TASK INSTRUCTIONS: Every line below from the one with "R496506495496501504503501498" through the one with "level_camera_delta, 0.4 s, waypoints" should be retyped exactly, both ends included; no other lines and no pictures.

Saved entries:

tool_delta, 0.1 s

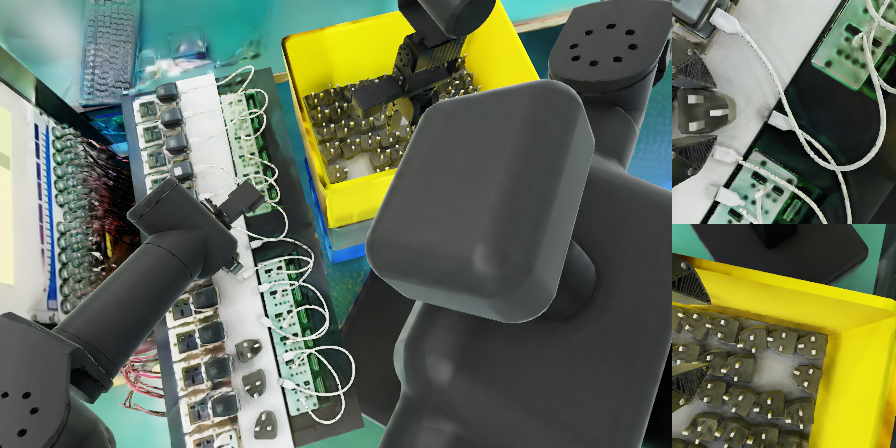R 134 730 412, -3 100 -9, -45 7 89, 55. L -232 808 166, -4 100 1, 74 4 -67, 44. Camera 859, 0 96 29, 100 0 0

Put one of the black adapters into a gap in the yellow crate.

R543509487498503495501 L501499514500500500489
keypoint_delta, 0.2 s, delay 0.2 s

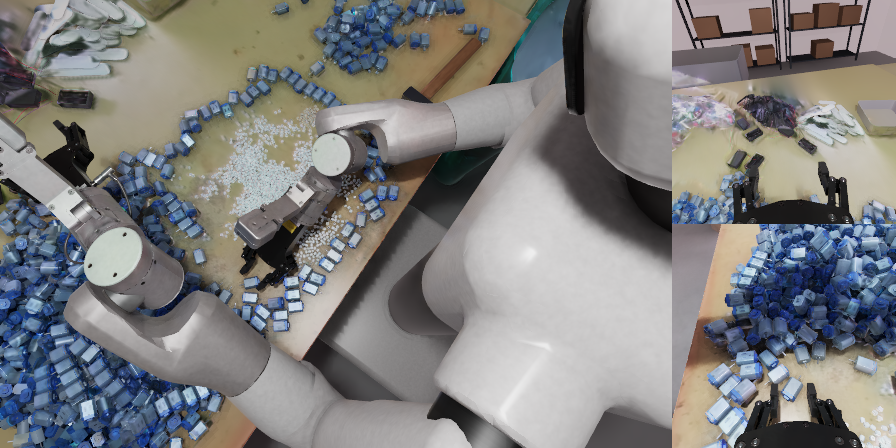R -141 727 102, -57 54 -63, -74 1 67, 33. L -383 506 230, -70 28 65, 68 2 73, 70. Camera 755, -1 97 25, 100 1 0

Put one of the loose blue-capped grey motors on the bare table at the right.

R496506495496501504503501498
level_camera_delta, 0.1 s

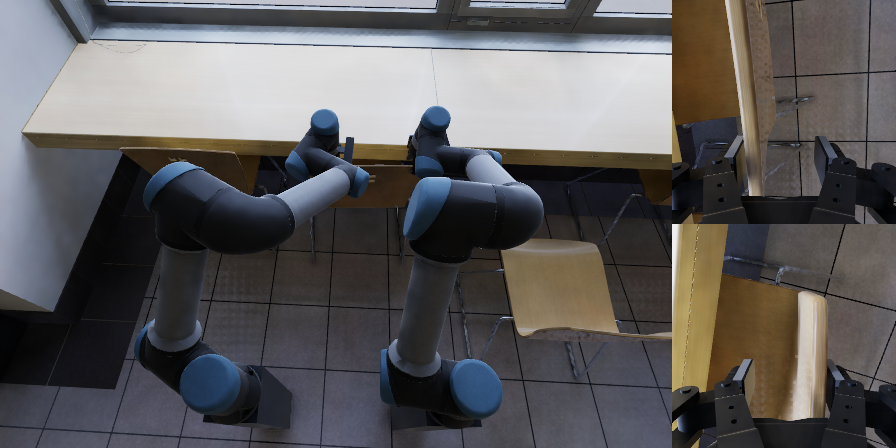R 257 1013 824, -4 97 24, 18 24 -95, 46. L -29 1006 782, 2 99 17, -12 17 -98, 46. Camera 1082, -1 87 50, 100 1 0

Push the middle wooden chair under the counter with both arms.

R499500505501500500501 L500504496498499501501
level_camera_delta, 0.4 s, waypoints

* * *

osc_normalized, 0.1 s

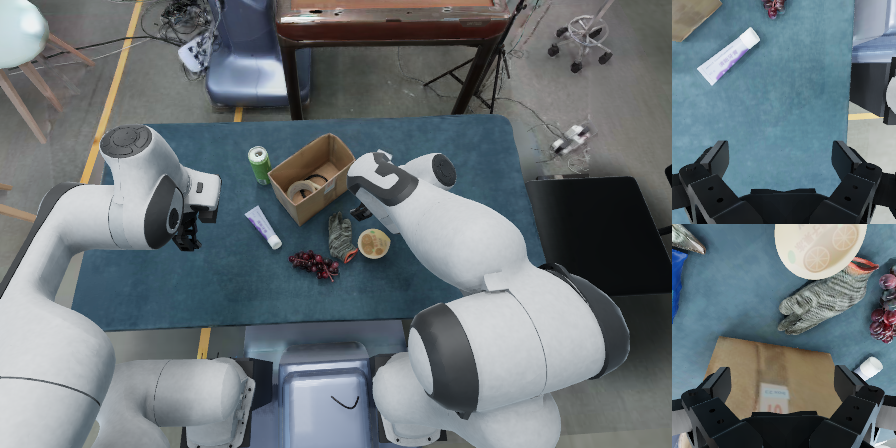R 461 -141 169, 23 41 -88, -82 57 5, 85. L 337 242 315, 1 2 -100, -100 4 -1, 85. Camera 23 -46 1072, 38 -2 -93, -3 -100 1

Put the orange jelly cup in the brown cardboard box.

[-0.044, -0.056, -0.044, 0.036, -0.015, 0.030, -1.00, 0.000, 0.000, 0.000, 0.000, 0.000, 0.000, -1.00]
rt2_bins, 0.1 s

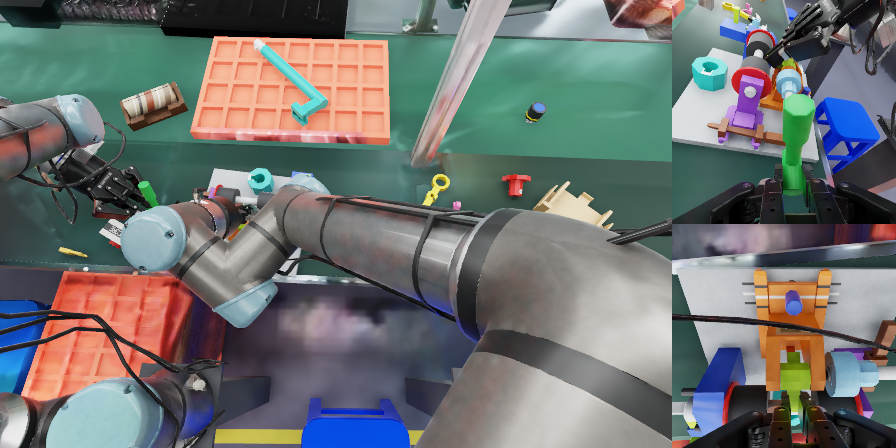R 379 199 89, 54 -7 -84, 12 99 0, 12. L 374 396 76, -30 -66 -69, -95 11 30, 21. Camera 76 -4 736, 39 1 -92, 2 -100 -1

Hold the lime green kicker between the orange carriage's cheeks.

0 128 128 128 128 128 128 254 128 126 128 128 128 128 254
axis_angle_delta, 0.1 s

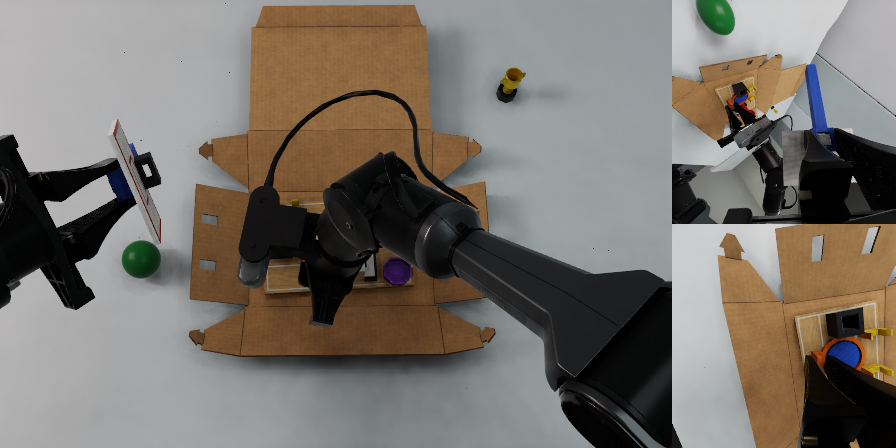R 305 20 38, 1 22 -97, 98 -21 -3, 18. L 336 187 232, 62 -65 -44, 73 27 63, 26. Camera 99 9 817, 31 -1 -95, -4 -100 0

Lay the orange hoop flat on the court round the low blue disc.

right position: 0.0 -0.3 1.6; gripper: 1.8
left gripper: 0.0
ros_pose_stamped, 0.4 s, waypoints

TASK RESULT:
R496506495496501504503501498
level_camera_delta, 0.1 s

R 257 1013 824, -4 97 24, 18 24 -95, 46. L -29 1006 782, 2 99 17, -12 17 -98, 46. Camera 1082, -1 87 50, 100 1 0

Push the middle wooden chair under the counter with both arms.

R499500505501500500501 L500504496498499501501
level_camera_delta, 0.4 s, waypoints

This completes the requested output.